Lasten verlagen voor iedereen of de ambtenaren verwennen?

Heeft minister Dirk Van Mechelen zich ontpopt tot de James Bond van de Vlaamse begroting: spannende toestanden, maar wel in luxe? De volgende regering kan alvast 4 miljard euro spenderen aan nieuwe initiatieven. Het luxedebat mag losbarsten: minder lasten voor iedereen of toch maar de ambtenaren verwennen?

Flauwekul, flauwekul, flauwekul!” Die ongebruikelijk felle uitbarsting van Wivina Demeester ( CD&V) tijdens een begrotingsbespreking in het Vlaams parlement zal het kleine vinnige dametje uit de Kempen haar leven lang blijven achtervolgen. “Toch heb ik positieve reacties op de interpellatie gekregen,” reageert de voormalige Vlaamse begrotingsminister. “Iedereen heeft de boodschap begrepen. De regering speelt vals door de financiering van de uitgaven voor zich uit te schuiven.”

In april was het de beurt aan de Sociaal-Economische Raad voor Vlaanderen ( Serv) om er de Vlaamse overheid vriendelijk attent op te maken dat ze dit jaar zowat een miljard euro minder mag uitgeven dan begroot, ten minste als de regering het begrotingsoverschot wil realiseren dat ze heeft afgesproken met de federale regering. Volgens die norm van de Hoge Raad voor Financiën ( HRF) moet Vlaanderen dit jaar een begrotingsoverschot van 527 miljoen euro halen op een inkomstenbudget van ongeveer 18 miljard euro.

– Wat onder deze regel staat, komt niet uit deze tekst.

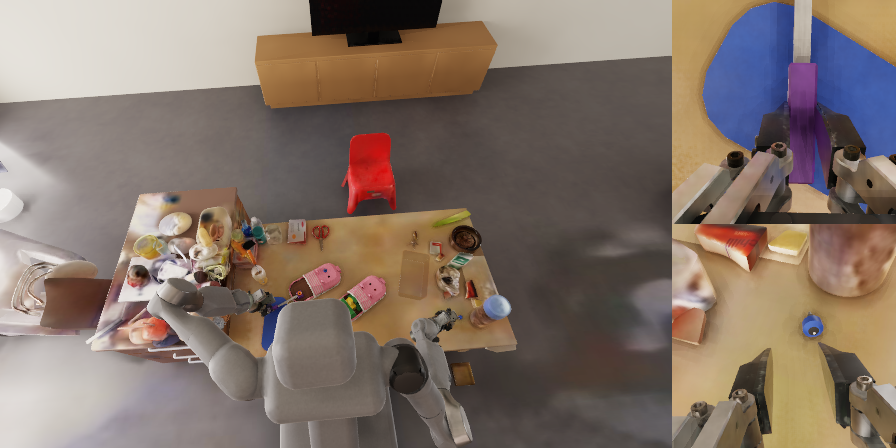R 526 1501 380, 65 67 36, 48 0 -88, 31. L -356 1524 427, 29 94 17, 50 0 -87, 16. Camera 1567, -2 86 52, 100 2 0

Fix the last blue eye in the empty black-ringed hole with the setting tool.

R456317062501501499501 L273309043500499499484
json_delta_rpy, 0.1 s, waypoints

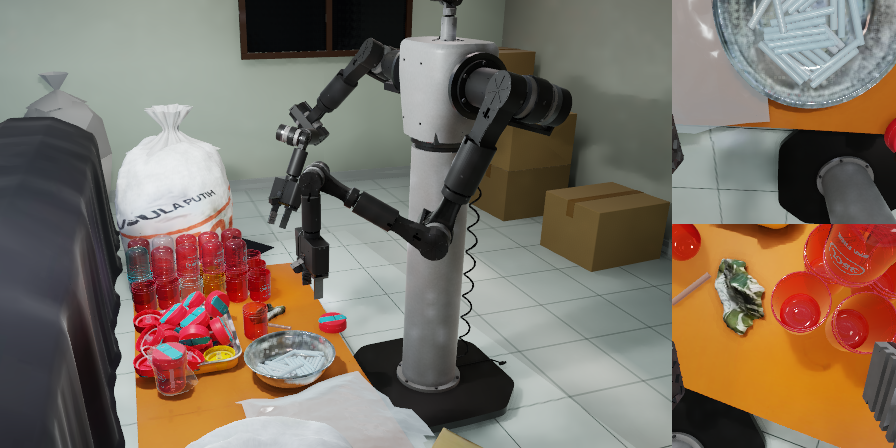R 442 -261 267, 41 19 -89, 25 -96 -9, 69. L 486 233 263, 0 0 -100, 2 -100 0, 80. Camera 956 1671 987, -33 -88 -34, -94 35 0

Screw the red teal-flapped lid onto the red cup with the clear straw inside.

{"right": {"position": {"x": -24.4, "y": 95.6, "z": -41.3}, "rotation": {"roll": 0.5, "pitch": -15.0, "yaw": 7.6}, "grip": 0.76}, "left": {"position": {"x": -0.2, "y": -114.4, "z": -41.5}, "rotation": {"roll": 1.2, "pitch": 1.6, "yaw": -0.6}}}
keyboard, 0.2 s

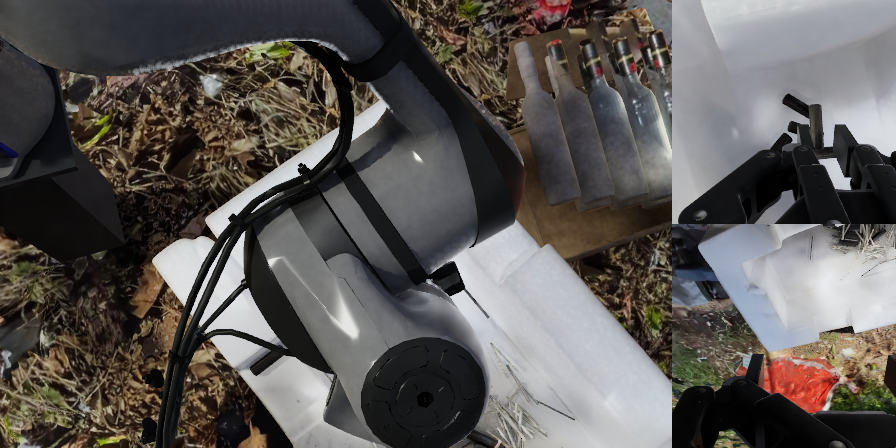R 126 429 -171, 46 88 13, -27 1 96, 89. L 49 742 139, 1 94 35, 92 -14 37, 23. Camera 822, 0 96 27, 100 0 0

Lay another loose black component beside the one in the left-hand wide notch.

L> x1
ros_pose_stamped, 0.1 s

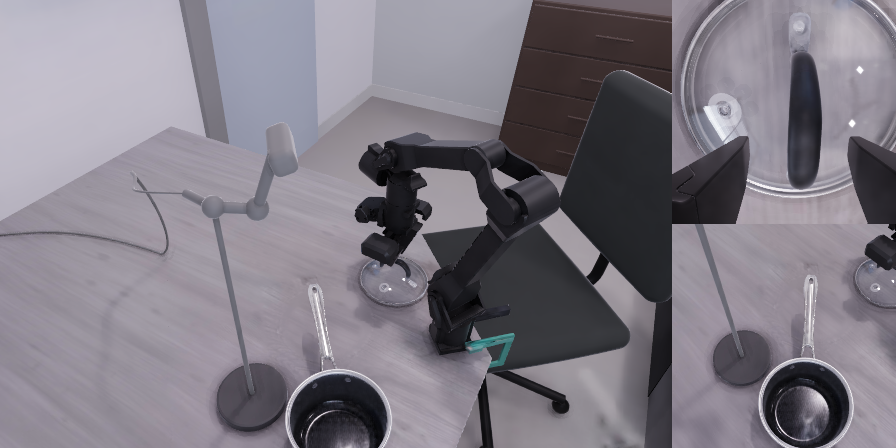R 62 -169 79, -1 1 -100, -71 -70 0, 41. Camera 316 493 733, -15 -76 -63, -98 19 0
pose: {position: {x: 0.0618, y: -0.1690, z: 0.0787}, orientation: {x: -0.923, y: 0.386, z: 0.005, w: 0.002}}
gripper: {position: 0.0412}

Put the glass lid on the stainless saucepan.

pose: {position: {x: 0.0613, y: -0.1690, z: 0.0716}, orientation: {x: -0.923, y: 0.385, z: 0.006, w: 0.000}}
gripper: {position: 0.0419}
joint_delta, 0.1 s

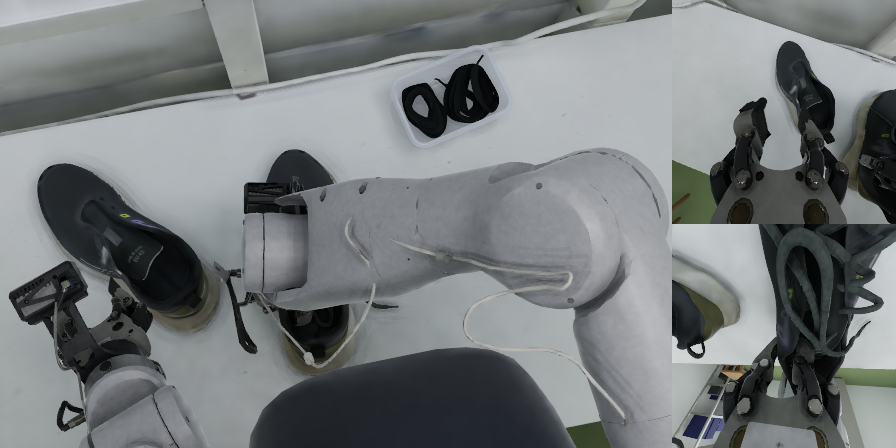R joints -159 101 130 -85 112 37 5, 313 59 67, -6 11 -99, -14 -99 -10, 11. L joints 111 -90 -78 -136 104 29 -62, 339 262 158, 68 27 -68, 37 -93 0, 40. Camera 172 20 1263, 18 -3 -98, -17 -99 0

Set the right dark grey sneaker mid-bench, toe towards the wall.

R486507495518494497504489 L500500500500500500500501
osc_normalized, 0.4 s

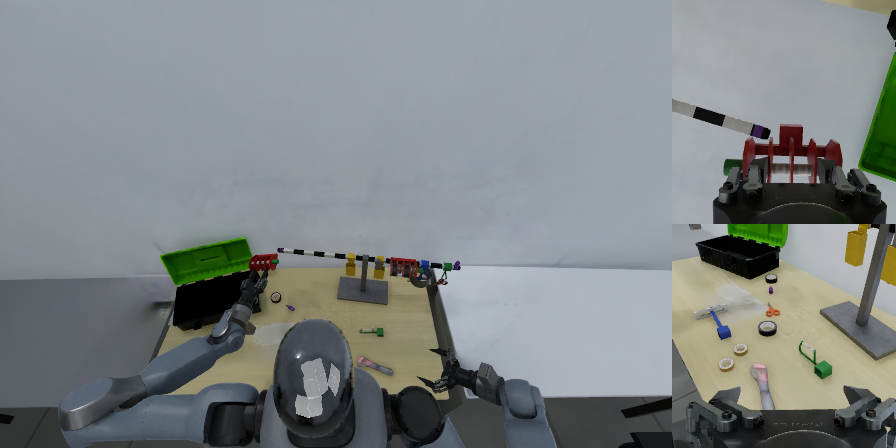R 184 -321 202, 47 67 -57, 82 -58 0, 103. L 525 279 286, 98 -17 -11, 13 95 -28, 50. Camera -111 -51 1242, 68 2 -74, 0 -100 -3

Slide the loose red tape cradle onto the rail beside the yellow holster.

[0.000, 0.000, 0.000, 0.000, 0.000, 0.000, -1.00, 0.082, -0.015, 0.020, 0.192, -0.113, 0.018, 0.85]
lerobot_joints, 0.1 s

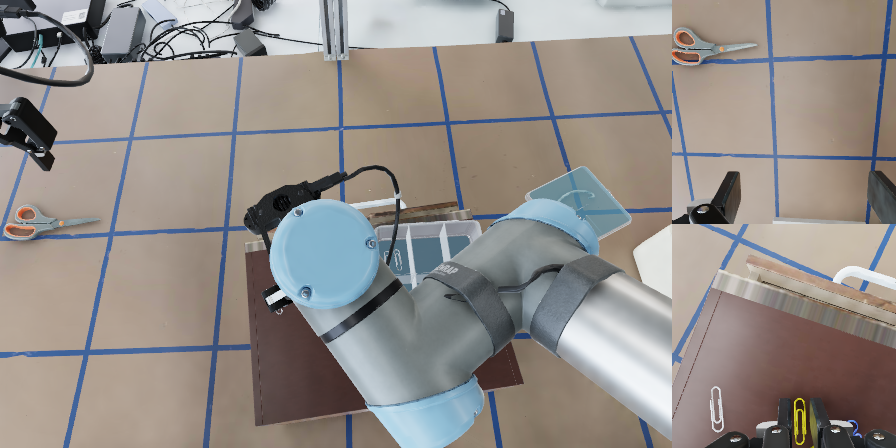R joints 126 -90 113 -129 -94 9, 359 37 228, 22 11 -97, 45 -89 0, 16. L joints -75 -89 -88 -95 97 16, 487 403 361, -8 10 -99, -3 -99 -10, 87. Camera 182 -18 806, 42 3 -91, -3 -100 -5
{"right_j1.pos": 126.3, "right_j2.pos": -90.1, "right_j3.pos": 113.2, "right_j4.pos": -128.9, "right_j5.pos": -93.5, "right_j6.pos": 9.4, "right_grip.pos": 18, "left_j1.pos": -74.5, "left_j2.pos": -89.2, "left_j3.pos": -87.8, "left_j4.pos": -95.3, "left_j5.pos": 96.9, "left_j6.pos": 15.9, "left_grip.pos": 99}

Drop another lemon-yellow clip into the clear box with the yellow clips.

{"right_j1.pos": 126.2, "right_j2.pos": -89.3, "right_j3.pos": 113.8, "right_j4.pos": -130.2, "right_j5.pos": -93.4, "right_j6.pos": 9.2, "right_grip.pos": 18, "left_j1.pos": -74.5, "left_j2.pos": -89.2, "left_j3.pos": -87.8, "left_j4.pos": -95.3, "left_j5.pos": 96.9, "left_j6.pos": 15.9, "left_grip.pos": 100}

Nu is het de gewoonte dat de Vlaamse overheid minder uitgeeft dan is begroot (een onderbenutting van de betalingskredieten in het Wetstratees). Maar de vereiste onderbenutting zou deze keer niet volstaan. De nieuwe regeringsploeg zou bij de zomerse begrotingscontrole al 370 miljoen euro moeten besparen om de begroting op koers te houden.

Geen besparingen

“Het verhaal doet de ronde dat er ons in augustus een verschrikkelijke budgetcontrole te wachten staat,” weet de Vlaamse minister van Financiën en Begroting Dirk Van Mechelen ( VLD). “Vergeet dat verhaal. Besparen zal niet nodig zijn.” Midden mei kon de historicus met deze verrassende quote uitpakken nadat zijn medewerkers hem gebrieft hadden over de inkomsten uit de Vlaamse gewestbelastingen (die goed zijn voor 17 % van de inkomsten van de Vlaamse overheid). Van Mechelen: “De Vlaamse gewestbelastingen zijn in de eerste vier maanden van 2004 met 14,5 % gestegen ten opzichte van dezelfde periode in 2003 (1084 miljoen euro tegenover 947 miljoen euro). De stijging zit vooral in de inkomsten uit de registratierechten (+18,5 %) en schenkingsrechten (+27,4 %). De lagere tarieven lokken meer transacties en dus meer belastinginkomsten uit. Zet deze trend zich door, dan halen we eind dit jaar150 à 175 miljoen euro méér dan begroot uit de gewestbelastingen. Nu al zitten we 4 % boven de begrote ontvangsten uit de gewestbelastingen. De Serv geeft trouwens ook toe dat onze middelen onderschat werden. Tel daarbij een aantrekkende conjunctuur en het verder gestegen aandeel van Vlaanderen in de personenbelasting en alles samen kunnen we dit jaar op ten minste 250 miljoen euro extra middelen rekenen.”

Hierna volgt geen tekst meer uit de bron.